The Dublin-based and London-listed company said it had plugged an exploration well offshore of Gabon in West Africa after failing to find significant quantities of oil.

Shares in Tullow slid almost 7 per cent to 93.25p, making it one of the biggest fallers in the FTSE 250 index. The disappointing news from Gabon followed the abandonment last month of a well in Bangladesh.

Aidan Heavey, the chief executive of Tullow, said he remained confident, however, that the company's Gabon licence would yield a number of prospects. He also disclosed that the Angolan national oil company Sonogal had decided to join in its Gabon licence, a move which could result in Tullow becoming involved in the Angolan oil industry.

In a separate development, Tullow said it had agreed to pay £14.3m for ChevronTexaco's 50 per cent interest in the Orwell gas field in the North Sea. The deal thwarts Centrica's hopes of gaining an interest in the field, which is linked to the Thames platform system.

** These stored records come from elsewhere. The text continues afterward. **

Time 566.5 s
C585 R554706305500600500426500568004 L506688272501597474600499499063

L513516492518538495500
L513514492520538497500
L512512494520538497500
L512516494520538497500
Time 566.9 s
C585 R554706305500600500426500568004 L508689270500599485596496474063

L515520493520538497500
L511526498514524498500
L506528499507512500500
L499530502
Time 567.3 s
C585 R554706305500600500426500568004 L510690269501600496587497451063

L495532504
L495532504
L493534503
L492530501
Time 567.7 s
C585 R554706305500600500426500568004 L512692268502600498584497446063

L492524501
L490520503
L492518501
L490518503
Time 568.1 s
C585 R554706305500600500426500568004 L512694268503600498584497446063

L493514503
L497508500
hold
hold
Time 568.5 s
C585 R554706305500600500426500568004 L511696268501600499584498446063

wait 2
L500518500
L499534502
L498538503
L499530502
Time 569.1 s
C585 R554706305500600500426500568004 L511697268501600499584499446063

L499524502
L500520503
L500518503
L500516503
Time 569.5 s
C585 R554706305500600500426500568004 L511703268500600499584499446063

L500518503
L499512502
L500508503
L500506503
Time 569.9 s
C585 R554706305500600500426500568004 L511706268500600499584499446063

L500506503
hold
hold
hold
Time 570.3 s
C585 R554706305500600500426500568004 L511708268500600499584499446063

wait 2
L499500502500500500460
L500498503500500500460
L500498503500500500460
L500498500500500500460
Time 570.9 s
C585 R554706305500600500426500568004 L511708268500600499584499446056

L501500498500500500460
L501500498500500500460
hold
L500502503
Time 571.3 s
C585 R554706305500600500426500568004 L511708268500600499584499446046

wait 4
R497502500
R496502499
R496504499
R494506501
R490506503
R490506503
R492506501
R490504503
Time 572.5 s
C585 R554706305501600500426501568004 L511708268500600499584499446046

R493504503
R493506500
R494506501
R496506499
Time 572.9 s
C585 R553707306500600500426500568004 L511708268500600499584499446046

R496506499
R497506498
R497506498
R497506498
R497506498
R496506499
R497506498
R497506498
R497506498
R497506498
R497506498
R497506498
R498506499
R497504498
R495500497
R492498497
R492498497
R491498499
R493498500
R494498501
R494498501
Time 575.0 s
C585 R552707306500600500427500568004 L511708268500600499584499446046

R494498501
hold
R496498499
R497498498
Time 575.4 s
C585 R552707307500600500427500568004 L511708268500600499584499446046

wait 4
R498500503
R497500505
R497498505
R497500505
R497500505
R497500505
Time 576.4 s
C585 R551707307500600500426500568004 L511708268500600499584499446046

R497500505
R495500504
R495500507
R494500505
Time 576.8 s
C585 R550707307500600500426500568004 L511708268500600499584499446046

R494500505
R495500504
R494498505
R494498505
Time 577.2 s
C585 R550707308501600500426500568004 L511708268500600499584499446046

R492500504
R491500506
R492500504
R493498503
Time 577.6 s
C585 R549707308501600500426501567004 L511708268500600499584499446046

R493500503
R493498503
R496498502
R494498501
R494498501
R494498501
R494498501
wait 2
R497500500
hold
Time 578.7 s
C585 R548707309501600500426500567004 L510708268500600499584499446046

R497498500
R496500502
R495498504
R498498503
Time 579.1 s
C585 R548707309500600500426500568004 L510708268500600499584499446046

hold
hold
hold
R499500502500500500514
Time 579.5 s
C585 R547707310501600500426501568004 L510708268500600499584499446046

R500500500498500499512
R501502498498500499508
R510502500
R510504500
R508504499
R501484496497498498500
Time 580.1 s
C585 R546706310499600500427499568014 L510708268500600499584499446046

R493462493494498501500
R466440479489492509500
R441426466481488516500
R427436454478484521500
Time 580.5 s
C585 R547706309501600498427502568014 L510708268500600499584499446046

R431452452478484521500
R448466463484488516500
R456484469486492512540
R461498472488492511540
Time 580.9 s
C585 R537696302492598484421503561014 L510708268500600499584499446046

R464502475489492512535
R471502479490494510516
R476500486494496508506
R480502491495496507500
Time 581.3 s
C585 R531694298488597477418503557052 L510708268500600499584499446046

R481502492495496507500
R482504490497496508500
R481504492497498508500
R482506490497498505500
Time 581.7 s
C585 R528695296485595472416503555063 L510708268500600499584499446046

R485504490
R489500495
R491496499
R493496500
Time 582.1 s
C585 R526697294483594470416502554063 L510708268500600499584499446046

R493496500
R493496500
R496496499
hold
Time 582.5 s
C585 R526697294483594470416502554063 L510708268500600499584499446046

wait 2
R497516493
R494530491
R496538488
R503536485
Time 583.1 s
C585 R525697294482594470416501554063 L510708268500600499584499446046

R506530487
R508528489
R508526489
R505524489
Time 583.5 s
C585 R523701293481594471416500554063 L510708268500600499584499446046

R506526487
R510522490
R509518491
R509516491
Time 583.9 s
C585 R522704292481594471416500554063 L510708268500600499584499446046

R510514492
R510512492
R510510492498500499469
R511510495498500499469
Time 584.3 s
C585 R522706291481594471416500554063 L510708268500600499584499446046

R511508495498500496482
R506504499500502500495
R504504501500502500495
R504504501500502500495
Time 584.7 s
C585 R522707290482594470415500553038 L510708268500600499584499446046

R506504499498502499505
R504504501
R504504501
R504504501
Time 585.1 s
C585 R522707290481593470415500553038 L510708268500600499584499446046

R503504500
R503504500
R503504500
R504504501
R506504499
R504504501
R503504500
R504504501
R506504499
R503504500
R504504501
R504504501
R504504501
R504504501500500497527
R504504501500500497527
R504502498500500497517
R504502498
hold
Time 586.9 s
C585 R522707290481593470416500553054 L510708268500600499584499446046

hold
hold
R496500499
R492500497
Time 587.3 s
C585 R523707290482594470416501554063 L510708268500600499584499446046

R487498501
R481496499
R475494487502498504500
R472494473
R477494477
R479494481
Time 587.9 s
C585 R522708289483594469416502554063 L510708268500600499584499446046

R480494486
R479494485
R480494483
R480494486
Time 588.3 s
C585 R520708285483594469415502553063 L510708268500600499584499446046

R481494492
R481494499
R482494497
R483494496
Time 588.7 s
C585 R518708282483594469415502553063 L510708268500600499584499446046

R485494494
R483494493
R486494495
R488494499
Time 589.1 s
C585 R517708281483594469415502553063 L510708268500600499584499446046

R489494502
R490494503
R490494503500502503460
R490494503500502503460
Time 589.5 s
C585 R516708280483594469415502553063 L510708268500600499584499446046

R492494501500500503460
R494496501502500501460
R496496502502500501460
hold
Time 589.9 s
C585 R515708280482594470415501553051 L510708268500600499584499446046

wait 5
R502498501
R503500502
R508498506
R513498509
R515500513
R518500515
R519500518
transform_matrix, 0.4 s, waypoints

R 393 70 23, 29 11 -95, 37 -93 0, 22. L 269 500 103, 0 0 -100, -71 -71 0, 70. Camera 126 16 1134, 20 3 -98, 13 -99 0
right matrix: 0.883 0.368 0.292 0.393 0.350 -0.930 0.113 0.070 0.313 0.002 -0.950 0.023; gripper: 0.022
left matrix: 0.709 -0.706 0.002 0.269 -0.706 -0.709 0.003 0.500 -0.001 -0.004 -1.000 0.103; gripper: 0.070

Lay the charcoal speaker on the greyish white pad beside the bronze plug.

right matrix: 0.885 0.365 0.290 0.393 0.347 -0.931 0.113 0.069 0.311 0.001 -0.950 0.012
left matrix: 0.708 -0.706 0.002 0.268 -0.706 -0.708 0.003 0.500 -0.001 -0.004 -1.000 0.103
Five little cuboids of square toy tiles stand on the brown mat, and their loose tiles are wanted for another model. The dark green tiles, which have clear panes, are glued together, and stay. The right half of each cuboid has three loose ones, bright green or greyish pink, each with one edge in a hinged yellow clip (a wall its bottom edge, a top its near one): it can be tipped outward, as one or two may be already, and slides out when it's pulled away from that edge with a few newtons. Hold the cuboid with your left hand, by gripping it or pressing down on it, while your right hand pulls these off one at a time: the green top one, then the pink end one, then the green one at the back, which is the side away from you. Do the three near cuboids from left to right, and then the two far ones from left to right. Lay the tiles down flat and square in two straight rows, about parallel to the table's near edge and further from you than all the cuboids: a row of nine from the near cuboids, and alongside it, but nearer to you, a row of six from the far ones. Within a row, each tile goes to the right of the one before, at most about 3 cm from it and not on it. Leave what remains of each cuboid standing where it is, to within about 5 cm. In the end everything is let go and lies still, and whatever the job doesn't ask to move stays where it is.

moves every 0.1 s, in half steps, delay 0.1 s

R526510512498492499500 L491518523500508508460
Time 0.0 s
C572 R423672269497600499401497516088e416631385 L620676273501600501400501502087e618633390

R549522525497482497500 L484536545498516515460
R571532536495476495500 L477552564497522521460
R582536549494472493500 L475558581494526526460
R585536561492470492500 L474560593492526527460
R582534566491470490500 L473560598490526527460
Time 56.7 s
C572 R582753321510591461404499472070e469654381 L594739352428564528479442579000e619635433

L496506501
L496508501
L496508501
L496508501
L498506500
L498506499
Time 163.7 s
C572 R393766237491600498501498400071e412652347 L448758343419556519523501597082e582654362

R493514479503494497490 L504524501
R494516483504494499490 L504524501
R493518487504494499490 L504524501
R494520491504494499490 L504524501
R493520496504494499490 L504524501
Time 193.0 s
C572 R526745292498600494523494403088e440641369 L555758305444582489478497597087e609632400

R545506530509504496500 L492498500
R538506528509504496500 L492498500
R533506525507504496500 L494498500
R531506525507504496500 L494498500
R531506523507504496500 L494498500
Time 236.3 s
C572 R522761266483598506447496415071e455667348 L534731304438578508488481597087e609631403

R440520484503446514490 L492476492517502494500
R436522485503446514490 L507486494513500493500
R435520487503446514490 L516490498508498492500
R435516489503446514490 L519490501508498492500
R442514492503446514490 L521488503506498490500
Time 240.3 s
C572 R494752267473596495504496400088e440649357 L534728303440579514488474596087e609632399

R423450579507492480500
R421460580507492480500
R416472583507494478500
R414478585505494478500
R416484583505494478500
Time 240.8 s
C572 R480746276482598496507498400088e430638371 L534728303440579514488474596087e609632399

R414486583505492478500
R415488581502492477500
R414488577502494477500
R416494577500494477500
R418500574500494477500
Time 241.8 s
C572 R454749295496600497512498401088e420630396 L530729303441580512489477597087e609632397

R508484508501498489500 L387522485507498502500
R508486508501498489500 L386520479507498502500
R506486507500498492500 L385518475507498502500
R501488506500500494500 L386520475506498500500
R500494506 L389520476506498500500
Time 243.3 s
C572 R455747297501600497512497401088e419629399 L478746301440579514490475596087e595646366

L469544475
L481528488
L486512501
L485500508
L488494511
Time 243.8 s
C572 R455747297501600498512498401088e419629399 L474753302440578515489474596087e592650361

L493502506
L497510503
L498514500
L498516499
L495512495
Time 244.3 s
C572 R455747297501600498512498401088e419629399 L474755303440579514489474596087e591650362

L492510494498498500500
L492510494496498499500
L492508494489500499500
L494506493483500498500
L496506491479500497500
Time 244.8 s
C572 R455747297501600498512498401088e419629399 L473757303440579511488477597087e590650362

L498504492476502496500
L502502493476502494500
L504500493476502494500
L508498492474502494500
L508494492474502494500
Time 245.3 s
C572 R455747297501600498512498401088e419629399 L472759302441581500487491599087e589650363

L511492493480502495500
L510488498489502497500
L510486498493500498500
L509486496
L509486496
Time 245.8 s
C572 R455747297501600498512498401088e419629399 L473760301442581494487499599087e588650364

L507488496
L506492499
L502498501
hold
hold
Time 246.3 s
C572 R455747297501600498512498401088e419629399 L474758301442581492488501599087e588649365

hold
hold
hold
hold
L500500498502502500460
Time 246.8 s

Centrica agreed in January to buy ChevronTexaco's stake in Orwell, which is estimated to have reserves of 30 billion cubic feet of gas. Tullow also announced two smaller deals to acquire ExxonMobil's interests in the Blythe and Fizzy fields in the southern North Sea.

These two latest deals consolidate Tullow's position in the area at a time when the decline in UK gas reserves is forcing up prices. Tullow is already the operator of the Bacton plant where much of the gas from the southern North Sea is landed.

Tullow is drilling several other exploration wells in Bangladesh, the North Sea and West Africa, the results of which are expected over the next few months.